These tools will no longer be maintained as of December 31, 2024. Archived website can be found here. PubMed4Hh GitHub repository can be found here. Contact NLM Customer Service if you have questions.


PUBMED FOR HANDHELDS

Search MEDLINE/PubMed


  • Title: Risk factors for pancreatitis in patients with anomalous union of pancreatobiliary duct.
    Author: Jeong JB, Whang JH, Ryu JK, Yoon YB, Kim YT.
    Journal: Hepatogastroenterology; 2004; 51(58):1187-90. PubMed ID: 15239275.
    Abstract:
    BACKGROUND/AIMS: The clinical features of pancreatitis in patients with an anomalous union of the pancreatobiliary duct (AUPBD) are unclear. This study analyzed the clinical features, pathogenic mechanisms, risk factors, and clinical courses after treatment in AUPBD patients. METHODOLOGY: The medical records and cholangiopancreatograms of 58 patients with AUPBD and a choledochal cyst diagnosed between 1982 and 2001 were retrospectively reviewed. RESULTS: Sixteen (27.6%) out of the 58 AUPBD patients experienced pancreatitis. The incidence of pancreatitis was significantly higher in those patients with a long (>21mm) and wide (>5mm) common channel, a wide diameter of the proximal pancreatic duct (>2.5mm), the presence of a filling defect in the common channel, and the presence of a pancreatic duct anomaly (p<0.05).
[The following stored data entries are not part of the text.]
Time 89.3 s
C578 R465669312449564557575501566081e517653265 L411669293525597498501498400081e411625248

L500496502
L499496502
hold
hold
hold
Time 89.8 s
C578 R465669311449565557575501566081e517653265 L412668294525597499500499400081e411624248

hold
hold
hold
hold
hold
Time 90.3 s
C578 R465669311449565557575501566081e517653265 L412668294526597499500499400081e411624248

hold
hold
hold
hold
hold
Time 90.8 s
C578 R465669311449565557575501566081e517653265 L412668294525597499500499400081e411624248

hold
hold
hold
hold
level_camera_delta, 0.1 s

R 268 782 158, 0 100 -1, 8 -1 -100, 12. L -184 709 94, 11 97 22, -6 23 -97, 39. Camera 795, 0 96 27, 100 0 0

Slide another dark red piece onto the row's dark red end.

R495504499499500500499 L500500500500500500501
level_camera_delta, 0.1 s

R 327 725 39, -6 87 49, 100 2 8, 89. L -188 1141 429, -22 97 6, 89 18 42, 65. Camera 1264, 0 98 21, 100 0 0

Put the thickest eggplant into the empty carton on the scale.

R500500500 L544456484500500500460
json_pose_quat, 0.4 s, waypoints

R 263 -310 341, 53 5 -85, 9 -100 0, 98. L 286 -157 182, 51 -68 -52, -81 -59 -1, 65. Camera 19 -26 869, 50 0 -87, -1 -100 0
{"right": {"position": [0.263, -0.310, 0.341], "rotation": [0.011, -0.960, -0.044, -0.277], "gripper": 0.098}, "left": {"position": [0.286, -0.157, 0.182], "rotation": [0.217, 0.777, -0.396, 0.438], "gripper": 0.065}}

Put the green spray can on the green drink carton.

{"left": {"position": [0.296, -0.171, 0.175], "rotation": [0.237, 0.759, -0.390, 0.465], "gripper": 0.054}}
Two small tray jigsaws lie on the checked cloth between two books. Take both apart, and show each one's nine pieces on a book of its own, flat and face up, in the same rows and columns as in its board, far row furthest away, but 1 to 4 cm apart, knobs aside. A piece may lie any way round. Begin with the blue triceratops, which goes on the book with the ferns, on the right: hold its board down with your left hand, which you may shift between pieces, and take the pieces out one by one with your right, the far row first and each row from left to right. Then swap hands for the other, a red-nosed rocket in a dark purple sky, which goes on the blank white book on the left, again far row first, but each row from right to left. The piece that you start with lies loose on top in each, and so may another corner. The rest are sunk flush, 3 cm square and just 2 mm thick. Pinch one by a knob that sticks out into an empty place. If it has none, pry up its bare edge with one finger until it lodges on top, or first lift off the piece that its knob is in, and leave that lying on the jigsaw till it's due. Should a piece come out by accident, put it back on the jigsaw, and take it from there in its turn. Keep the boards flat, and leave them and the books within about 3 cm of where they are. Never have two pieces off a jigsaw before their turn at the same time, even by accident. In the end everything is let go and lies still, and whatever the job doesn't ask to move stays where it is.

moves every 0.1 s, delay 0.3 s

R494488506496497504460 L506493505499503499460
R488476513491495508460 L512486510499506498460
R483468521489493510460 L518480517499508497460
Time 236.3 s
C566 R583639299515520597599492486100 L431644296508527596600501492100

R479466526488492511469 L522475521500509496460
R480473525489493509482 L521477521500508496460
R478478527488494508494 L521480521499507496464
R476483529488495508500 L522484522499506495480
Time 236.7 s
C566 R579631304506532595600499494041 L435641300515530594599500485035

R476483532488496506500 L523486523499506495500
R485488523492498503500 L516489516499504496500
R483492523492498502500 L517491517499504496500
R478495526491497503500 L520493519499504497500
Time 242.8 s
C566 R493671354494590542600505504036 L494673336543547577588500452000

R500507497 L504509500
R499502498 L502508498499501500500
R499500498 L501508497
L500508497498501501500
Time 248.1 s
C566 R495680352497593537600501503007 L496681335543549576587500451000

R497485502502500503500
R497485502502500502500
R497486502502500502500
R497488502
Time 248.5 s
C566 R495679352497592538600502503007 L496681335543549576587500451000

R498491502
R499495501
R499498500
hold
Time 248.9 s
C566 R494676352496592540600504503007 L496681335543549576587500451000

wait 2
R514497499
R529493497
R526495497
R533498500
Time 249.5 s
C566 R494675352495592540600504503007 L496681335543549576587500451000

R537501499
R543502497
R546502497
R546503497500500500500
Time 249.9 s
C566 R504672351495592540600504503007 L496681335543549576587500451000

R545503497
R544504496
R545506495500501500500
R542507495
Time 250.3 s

A bile duct diversion from the pancreatic duct by a choledochal cyst excision prevented the recurrence of pancreatitis in most cases. A duodenopancreatectomy was required in some cases. CONCLUSIONS: The morphological characteristics of the common channel and pancreatic duct contribute to the development pancreatitis in AUPBD patients and bile reflux into the pancreatic duct might be the main mechanism of pancreatitis in these patients.